Page v. Lockley

176 S.W.2d 991
CourtCourt of Appeals of Texas
DecidedOctober 15, 1943
DocketNo. 2412.
StatusPublished
Cited by14 cases

This text of 176 S.W.2d 991 (Page v. Lockley) is published on Counsel Stack Legal Research, covering Court of Appeals of Texas primary law. Counsel Stack provides free access to over 12 million legal documents including statutes, case law, regulations, and constitutions.

Bluebook
Page v. Lockley, 176 S.W.2d 991 (Tex. Ct. App. 1943).

Opinions

G. C. Lockley sued Oscar Page (Black and White Cab Company) to recover damages for personal injuries resulting from a collision between a taxicab, owned by defendant and driven by an employee, and an automobile used by plaintiff. The collision occurred at night on Pine Street in the City of Abilene. The automobile in charge of plaintiff, and in which he was seated, was standing still when struck by defendant's taxicab approaching from the rear. Plaintiff alleged negligence of the taxi-driver in the following respects:

"1. Said taxi-driver failed to keep a proper look-out.

"2. Said taxi-driver was driving at an excessive rate of speed.

"3. Said taxi-driver was operating said cab at night in the City of Abilene and State of Texas, an incorporated city, in excess of twenty-five miles an hour."

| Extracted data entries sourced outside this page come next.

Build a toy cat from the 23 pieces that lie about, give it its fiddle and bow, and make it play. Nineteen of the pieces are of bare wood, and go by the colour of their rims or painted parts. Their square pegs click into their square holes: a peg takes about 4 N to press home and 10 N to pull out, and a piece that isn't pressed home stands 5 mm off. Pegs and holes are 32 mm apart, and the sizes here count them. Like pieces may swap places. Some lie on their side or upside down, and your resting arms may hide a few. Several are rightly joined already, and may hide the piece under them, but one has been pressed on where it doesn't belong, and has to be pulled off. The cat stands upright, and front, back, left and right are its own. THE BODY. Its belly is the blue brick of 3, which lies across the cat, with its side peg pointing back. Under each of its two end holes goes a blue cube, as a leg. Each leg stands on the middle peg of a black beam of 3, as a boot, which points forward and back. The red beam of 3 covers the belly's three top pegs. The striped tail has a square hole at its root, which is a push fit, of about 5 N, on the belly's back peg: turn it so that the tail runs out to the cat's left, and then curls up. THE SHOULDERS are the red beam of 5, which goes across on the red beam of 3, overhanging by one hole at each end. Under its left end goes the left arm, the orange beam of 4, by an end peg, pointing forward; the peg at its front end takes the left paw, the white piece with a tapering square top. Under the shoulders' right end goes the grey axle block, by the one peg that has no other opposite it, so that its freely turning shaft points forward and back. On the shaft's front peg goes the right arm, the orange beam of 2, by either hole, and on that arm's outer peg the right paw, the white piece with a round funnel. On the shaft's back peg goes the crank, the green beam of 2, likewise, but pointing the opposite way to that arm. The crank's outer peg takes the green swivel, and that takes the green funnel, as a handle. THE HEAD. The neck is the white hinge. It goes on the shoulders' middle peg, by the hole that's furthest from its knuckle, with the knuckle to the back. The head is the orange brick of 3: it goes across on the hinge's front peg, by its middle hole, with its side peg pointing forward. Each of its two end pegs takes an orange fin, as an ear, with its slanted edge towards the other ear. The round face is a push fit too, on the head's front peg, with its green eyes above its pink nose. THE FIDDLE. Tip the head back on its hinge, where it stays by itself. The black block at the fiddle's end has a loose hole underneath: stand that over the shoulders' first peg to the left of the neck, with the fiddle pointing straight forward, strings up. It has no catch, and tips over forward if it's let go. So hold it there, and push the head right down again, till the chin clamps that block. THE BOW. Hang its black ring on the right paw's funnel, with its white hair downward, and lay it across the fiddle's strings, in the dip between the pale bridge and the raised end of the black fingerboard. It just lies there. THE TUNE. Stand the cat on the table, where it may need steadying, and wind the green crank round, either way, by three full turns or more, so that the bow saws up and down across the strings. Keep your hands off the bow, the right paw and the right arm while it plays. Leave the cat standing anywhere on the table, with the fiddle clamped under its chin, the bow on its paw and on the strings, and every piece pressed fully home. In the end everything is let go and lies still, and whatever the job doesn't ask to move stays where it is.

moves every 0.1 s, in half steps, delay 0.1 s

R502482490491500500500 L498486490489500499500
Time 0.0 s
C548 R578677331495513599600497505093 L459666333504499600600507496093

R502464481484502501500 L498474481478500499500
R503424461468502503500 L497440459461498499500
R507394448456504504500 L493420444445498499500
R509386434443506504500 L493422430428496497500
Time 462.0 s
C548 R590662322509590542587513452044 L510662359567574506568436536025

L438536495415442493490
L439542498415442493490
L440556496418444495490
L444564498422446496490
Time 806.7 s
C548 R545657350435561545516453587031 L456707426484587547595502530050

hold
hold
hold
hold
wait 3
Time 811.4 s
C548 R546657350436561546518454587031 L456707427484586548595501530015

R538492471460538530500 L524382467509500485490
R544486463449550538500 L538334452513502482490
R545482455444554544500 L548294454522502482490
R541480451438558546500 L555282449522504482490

Defendant pleaded a number of grounds of defense consisting of contributory negligence, and in addition thereto pleaded that bright lights of a third party blinding defendant's taxi-driver was the sole cause of the accident, and, alternative to all defenses of contributory negligence, alleged that the collision was due to unavoidable accident.

In a trial by jury only one of the three alleged grounds of recovery was submitted, namely, negligence consisting of a failure of the taxi-driver to keep a proper look-out. The issues involved in such ground of recovery, as well as all defensive issues submitted, were found in favor of plaintiff. From the judgment, in the sum of $1,674, based to the extent of $1,500 upon said verdict and to the extent of $174 upon a finding made by the judge, the defendant has appealed.

In our opinion, the verdict is not subject to challenge on the ground that it is a "quotient" verdict. The evidence justified the conclusion that there was no agreement of the jurors that the result of dividing by twelve the sum of the amount of damages favored by each juror should constitute the verdict. While such an agreement would not, we think, necessarily be an express agreement, but might be implied, even so, there was no express agreement, and there was evidence sufficient to exclude any implication of such agreement. That a preagreement to the effect that the result of the division should constitute the verdict, is essential to show misconduct in such respect, seems to be well settled. Allcorn v. Fort Worth R. G. Ry. Co., Tex. Civ. App. 122 S.W.2d 341; State v. Littlefield, Tex. Civ. App. 147 S.W.2d 270; Karotkin Furniture Co. v. Decker, Tex. Civ. App. 32 S.W.2d 703, and authorities cited.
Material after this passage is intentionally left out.